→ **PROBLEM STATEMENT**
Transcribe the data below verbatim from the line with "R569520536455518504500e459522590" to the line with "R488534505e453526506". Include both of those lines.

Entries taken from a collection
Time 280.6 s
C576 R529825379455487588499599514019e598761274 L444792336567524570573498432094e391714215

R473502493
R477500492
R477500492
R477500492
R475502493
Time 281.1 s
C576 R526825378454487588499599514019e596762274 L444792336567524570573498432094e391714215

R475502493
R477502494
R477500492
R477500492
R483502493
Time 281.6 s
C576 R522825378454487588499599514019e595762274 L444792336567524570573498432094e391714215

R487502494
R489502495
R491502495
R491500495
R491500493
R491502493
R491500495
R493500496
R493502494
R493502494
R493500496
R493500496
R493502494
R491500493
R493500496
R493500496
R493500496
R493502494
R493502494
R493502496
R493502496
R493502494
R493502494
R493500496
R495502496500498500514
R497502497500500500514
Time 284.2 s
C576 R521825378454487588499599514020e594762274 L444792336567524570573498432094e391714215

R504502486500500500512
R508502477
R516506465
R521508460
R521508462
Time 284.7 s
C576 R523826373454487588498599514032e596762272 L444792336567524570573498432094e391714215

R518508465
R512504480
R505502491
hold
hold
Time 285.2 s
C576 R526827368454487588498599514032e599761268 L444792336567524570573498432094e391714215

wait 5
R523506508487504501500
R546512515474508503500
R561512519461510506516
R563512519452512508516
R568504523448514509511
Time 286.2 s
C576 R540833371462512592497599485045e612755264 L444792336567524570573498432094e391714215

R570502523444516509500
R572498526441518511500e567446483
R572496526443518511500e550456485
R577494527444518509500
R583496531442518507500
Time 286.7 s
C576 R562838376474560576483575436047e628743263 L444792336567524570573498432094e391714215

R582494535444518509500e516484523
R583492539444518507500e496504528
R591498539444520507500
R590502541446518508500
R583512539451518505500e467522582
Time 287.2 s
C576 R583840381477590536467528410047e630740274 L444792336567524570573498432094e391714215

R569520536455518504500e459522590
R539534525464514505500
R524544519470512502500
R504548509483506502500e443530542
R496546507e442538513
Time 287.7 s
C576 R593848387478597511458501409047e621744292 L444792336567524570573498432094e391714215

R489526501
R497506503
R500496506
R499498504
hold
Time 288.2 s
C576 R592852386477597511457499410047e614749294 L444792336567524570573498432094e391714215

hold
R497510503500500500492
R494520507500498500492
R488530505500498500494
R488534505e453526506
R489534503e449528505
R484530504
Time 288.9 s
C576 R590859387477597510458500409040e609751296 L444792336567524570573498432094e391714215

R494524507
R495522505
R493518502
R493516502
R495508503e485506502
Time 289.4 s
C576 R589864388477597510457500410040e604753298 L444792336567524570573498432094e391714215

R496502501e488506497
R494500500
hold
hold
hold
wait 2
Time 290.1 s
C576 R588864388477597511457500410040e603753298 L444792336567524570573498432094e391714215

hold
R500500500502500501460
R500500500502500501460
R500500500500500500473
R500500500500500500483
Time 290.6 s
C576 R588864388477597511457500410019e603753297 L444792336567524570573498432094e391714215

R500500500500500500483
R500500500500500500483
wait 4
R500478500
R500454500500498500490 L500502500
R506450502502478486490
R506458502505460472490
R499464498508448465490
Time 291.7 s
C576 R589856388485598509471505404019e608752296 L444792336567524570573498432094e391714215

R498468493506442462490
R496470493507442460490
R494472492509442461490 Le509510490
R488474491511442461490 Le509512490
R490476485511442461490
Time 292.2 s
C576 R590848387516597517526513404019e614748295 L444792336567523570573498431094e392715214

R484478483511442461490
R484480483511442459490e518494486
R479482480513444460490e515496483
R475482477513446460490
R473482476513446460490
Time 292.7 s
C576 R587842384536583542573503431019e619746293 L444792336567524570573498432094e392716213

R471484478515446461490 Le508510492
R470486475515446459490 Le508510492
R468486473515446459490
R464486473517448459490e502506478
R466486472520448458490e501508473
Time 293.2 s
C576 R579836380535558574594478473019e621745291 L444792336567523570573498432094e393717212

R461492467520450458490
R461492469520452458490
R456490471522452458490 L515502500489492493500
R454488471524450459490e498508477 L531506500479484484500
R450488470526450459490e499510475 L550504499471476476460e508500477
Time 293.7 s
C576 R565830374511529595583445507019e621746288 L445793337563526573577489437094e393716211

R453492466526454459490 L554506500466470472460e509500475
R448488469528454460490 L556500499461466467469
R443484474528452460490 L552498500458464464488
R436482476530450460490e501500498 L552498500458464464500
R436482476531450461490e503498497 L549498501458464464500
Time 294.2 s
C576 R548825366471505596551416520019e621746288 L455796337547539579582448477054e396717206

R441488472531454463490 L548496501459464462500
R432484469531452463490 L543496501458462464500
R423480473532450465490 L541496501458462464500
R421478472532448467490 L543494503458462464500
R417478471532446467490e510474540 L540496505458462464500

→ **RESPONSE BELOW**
R569520536455518504500e459522590
R539534525464514505500
R524544519470512502500
R504548509483506502500e443530542
R496546507e442538513
Time 287.7 s
C576 R593848387478597511458501409047e621744292 L444792336567524570573498432094e391714215

R489526501
R497506503
R500496506
R499498504
hold
Time 288.2 s
C576 R592852386477597511457499410047e614749294 L444792336567524570573498432094e391714215

hold
R497510503500500500492
R494520507500498500492
R488530505500498500494
R488534505e453526506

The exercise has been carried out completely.